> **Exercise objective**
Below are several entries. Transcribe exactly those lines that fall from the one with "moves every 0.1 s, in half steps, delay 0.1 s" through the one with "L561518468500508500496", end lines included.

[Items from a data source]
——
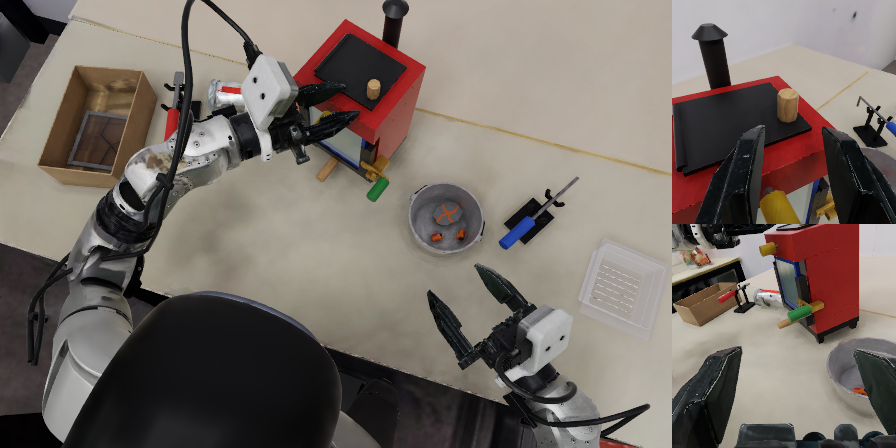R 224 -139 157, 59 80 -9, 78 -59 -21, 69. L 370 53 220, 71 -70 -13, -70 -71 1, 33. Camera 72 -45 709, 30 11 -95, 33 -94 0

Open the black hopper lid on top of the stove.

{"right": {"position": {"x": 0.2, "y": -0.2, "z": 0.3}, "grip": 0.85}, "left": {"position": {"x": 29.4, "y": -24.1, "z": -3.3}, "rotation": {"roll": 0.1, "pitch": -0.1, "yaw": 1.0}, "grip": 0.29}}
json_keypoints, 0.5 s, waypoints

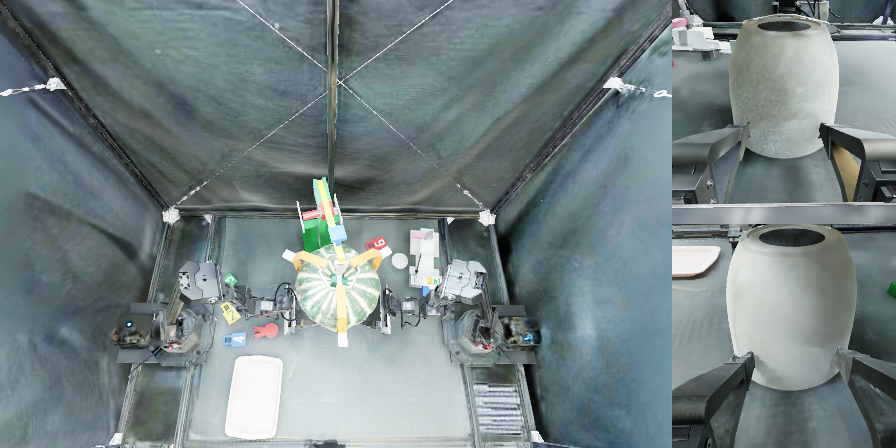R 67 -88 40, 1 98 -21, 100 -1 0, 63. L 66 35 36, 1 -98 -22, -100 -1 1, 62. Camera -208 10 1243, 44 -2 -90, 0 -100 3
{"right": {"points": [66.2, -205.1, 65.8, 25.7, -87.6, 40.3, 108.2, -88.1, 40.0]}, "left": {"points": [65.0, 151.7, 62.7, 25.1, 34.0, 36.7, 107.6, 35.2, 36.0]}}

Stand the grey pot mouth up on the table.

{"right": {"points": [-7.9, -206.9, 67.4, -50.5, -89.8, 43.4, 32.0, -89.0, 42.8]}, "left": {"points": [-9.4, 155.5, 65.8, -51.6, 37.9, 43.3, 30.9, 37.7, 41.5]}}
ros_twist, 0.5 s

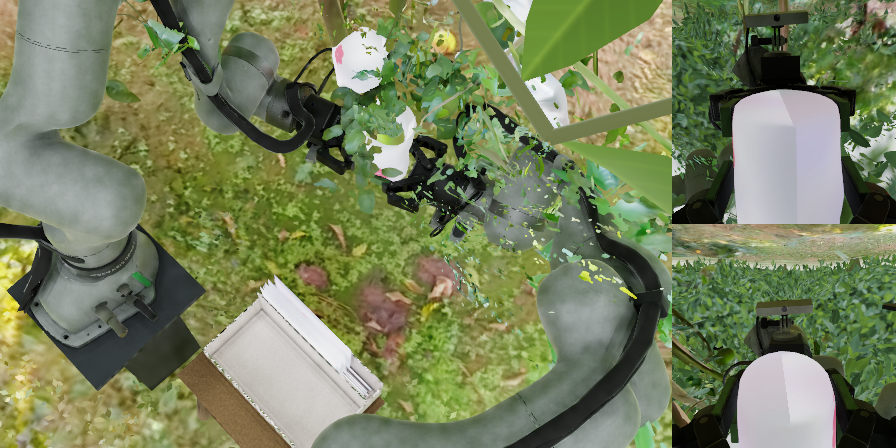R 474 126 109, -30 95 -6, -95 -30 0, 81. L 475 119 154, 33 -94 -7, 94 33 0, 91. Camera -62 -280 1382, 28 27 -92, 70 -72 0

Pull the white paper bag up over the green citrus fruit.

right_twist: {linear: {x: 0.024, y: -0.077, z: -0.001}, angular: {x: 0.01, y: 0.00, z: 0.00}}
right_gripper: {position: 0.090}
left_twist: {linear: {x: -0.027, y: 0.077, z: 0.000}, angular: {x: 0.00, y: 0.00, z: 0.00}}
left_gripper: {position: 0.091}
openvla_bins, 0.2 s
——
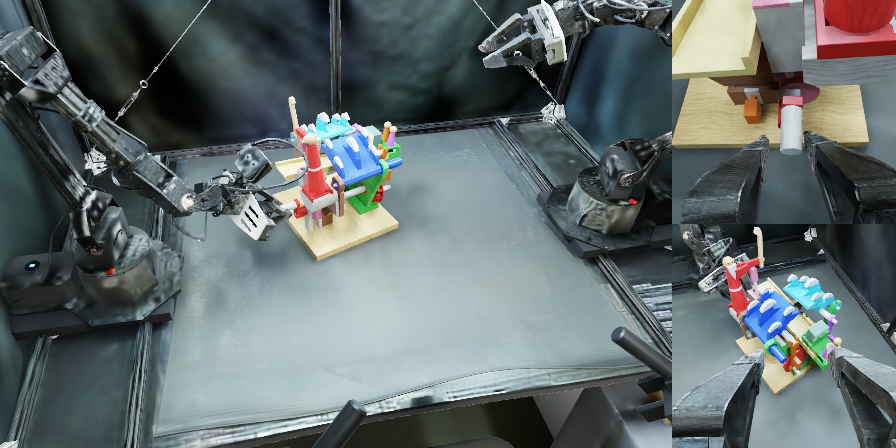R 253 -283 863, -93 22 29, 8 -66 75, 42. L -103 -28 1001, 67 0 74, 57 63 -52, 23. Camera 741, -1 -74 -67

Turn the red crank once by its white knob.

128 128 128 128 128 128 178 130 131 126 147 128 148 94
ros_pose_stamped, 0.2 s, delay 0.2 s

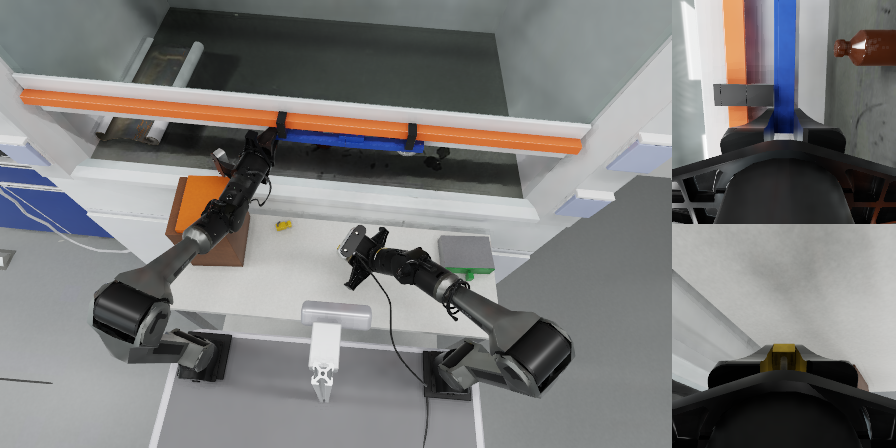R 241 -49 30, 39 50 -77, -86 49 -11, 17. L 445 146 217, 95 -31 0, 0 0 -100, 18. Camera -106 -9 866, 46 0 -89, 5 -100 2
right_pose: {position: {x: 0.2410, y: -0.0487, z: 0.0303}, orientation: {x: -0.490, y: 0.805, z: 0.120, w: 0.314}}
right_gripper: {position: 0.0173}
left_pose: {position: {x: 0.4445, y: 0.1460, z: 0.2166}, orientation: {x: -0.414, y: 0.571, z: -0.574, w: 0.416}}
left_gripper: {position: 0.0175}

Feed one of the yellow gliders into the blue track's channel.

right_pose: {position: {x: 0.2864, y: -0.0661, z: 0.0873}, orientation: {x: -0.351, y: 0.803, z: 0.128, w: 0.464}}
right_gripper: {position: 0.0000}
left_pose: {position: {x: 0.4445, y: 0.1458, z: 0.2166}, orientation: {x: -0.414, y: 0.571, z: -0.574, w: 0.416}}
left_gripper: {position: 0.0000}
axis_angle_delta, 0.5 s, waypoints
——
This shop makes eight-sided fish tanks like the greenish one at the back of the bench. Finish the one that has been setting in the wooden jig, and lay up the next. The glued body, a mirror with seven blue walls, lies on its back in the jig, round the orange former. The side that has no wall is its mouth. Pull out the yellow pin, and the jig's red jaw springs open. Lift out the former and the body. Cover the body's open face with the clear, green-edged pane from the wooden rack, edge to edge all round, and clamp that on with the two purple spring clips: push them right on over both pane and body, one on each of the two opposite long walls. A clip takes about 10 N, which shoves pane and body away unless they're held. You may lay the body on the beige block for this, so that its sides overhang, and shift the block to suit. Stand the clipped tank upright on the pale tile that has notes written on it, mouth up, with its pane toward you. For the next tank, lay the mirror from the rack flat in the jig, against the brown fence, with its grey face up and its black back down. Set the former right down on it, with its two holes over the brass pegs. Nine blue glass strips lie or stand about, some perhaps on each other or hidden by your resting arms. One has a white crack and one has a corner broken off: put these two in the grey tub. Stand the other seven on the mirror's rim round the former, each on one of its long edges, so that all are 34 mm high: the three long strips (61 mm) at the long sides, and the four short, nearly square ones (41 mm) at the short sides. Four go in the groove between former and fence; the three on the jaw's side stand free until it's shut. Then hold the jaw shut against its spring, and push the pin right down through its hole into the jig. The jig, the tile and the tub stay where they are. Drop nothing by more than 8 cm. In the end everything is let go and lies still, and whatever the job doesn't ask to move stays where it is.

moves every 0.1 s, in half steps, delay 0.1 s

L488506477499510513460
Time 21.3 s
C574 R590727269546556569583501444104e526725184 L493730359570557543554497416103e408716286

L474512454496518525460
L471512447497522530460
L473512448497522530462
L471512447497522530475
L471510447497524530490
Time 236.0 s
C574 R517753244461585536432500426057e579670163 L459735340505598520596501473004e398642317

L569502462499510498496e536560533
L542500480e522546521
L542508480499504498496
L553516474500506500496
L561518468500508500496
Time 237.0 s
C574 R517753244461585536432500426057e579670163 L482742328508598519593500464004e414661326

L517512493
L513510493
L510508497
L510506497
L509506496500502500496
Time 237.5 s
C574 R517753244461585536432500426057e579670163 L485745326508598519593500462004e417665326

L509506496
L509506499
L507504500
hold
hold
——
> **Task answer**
moves every 0.1 s, in half steps, delay 0.1 s

L488506477499510513460
Time 21.3 s
C574 R590727269546556569583501444104e526725184 L493730359570557543554497416103e408716286

L474512454496518525460
L471512447497522530460
L473512448497522530462
L471512447497522530475
L471510447497524530490
Time 236.0 s
C574 R517753244461585536432500426057e579670163 L459735340505598520596501473004e398642317

L569502462499510498496e536560533
L542500480e522546521
L542508480499504498496
L553516474500506500496
L561518468500508500496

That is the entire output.